Even though for many editors, the less contact you make, the happier they’ll be, there will most likely be times whenever you definitely ought to call the editor.

Clarification: If you get the assignment and don’t understand something, ask the editor. For example, I received an email from an editor to accept a query of mine, but she asked me to write the article from the perspective of a newsletter editor. I was pretty sure she has just dashed off the e-mail quickly and had truly meant that I should write the article for newsletter editors, not necessarily writing in first-person as one myself, but rather than make assumptions, I wrote to check.

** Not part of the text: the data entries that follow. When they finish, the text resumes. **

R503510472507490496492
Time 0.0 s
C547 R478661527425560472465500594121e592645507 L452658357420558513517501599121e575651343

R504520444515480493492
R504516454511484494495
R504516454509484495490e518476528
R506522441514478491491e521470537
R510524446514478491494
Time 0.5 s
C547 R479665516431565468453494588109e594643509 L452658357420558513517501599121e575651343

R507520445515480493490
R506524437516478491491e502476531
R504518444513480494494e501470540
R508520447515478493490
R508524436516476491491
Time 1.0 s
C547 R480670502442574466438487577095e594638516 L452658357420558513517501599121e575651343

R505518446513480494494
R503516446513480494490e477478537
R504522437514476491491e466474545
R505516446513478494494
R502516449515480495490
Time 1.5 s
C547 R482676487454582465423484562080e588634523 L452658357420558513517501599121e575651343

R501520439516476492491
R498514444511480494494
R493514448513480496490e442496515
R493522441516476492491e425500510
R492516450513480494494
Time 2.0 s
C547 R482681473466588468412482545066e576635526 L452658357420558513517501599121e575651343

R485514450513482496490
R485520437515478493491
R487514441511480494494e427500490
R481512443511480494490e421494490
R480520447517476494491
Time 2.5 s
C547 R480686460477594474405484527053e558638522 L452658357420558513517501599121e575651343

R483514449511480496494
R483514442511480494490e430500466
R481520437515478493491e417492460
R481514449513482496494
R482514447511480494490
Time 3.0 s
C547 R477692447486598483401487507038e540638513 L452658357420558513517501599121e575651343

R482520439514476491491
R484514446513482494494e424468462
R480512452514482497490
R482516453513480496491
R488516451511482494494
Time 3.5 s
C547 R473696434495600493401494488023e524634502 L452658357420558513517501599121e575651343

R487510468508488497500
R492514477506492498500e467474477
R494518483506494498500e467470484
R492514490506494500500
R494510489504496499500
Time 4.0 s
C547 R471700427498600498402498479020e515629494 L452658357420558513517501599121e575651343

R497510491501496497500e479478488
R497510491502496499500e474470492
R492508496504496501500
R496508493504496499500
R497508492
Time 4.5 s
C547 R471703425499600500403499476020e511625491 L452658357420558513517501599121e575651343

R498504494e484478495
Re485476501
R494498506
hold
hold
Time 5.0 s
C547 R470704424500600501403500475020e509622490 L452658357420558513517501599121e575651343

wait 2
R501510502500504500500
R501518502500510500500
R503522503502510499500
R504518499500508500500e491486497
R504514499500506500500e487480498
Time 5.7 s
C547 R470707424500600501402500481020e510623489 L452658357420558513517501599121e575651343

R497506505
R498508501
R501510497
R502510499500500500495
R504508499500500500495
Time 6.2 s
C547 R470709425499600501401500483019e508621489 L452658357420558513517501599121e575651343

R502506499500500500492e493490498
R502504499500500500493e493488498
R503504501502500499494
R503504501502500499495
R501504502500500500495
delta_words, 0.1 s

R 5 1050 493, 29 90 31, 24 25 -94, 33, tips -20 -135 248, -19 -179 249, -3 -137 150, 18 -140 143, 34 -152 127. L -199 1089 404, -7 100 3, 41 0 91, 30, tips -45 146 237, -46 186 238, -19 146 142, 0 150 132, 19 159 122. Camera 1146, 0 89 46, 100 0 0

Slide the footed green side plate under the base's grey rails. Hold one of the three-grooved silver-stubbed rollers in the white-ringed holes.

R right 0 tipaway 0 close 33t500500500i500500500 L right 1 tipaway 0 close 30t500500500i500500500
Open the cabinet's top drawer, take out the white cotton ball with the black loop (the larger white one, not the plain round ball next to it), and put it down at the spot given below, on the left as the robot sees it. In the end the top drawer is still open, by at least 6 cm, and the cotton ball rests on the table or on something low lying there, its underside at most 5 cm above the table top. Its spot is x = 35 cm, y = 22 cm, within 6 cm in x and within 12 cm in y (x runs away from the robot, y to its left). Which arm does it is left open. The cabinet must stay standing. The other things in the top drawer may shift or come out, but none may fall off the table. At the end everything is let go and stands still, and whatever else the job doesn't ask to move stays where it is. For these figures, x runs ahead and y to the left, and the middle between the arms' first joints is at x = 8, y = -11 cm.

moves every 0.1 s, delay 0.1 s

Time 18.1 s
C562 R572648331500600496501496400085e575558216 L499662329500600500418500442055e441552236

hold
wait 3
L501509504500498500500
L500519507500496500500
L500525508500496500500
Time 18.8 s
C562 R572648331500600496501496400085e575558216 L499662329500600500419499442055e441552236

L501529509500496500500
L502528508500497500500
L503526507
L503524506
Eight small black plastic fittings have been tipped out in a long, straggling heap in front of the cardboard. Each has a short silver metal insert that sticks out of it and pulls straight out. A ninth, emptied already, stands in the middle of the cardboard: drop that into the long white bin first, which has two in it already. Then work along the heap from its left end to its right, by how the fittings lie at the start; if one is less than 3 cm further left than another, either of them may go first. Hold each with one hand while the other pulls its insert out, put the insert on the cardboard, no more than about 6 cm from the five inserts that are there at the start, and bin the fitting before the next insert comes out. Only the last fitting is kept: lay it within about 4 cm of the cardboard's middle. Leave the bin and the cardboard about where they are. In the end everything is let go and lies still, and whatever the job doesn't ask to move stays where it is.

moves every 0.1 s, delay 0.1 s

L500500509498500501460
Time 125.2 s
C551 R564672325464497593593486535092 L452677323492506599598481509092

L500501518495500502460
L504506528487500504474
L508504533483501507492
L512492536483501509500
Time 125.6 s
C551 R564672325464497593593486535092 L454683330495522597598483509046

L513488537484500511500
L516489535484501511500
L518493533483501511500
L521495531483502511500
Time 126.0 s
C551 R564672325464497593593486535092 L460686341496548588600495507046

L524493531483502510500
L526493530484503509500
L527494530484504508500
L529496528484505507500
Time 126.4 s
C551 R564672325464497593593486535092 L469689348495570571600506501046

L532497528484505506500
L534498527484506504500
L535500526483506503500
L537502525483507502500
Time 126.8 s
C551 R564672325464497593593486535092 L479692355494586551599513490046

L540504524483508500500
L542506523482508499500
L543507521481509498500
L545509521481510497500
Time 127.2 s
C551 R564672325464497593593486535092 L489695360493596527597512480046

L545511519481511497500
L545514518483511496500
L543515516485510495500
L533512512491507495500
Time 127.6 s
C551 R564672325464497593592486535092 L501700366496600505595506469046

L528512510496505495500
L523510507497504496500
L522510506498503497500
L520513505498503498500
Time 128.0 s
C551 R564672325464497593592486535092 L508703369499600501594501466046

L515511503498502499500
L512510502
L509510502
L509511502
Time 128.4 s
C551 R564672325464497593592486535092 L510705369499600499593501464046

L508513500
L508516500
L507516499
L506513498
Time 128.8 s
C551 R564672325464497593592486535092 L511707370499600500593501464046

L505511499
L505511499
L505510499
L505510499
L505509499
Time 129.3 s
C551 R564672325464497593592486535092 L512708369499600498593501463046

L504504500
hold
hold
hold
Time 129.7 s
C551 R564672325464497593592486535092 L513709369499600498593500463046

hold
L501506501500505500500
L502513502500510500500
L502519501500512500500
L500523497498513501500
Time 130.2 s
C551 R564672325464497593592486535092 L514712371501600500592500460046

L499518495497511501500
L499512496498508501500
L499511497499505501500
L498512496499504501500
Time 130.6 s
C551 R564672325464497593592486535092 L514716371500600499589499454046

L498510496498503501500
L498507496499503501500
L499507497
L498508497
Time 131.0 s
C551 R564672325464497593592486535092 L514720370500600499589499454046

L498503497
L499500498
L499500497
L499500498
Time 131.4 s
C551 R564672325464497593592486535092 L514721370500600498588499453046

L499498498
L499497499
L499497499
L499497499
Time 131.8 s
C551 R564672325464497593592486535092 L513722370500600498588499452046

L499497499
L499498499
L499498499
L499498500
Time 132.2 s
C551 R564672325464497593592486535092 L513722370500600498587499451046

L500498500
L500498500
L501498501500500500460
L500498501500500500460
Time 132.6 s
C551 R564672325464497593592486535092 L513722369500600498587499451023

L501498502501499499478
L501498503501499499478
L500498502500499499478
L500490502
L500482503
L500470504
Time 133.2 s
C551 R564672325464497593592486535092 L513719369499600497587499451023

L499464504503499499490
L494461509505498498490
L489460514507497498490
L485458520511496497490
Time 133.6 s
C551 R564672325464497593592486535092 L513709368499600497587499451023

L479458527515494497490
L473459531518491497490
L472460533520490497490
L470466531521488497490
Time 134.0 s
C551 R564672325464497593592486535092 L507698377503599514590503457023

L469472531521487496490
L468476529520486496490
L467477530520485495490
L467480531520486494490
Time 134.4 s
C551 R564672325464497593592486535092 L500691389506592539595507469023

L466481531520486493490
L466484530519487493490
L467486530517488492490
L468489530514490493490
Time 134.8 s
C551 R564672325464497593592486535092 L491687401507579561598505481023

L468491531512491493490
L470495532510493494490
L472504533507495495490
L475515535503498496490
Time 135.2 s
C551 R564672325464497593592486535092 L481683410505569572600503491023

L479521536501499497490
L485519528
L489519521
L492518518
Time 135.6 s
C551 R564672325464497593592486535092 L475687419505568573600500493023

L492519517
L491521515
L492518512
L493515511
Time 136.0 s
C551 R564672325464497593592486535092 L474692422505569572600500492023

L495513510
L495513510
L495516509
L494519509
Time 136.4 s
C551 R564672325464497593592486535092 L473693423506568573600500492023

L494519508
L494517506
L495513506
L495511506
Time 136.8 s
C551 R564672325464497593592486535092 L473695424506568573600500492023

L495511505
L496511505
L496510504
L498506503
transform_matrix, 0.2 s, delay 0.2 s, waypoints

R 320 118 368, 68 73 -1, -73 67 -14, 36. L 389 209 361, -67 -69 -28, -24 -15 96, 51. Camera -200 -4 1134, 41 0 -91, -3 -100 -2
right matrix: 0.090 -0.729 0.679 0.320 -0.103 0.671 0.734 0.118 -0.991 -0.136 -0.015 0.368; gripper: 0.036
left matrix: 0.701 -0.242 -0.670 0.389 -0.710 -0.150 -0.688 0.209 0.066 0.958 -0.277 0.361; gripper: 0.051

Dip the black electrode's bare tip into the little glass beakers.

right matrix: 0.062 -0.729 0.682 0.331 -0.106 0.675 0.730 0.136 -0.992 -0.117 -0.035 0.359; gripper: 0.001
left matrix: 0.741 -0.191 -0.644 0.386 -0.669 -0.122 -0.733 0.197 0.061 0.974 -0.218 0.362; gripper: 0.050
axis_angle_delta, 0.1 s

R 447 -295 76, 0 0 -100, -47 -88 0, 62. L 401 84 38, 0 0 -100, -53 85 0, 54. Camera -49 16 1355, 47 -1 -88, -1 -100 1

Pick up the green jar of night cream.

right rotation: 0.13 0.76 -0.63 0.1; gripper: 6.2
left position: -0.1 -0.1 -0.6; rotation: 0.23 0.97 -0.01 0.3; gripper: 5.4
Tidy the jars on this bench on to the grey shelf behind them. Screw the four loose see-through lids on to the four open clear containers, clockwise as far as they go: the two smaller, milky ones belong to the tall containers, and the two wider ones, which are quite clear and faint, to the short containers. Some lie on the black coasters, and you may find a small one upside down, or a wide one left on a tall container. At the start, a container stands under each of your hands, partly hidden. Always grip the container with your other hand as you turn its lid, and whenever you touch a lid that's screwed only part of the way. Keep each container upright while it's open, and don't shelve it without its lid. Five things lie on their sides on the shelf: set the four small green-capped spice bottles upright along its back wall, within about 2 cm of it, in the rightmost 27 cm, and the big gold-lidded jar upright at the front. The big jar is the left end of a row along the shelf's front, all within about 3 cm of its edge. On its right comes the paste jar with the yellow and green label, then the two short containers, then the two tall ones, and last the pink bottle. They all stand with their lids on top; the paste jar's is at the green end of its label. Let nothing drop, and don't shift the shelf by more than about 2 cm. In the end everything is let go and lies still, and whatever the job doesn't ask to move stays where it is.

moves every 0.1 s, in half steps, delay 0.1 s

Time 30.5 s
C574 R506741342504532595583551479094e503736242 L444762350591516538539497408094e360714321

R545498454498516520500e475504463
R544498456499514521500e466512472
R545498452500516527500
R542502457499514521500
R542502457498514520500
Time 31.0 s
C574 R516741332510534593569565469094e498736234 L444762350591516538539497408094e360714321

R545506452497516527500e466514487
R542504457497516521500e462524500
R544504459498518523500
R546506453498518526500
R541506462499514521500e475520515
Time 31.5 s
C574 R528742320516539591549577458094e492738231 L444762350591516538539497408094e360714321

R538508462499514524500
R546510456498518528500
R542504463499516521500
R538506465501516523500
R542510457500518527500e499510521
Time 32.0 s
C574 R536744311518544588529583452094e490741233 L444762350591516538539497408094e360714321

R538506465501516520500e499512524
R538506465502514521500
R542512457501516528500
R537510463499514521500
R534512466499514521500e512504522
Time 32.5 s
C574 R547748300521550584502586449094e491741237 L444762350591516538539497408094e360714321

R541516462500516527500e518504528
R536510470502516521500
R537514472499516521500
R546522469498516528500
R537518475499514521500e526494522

A Change of Path: Call whenever you find something that might change the direction of your article. Let’s say your assignment was to write an article about how married ladies are healthier than single women. But along the way, all from the research you turn up shows that married ladies visit doctors a lot more, take much more sick days, have more heart attacks, and so on. Now’s the time to call your editor and inform her that a new angle may be in order. Of course, if you pitched the article within the initial place, you are risking looking quite stupid (you ought to have done preliminary analysis before ever pitching it), but it’s probably better than having the story fall apart in fact-checking right before it’s scheduled to become published. If it was something that she assigned, she may have other research to show you, or she may be apt to let you take the other angle you’ve discovered.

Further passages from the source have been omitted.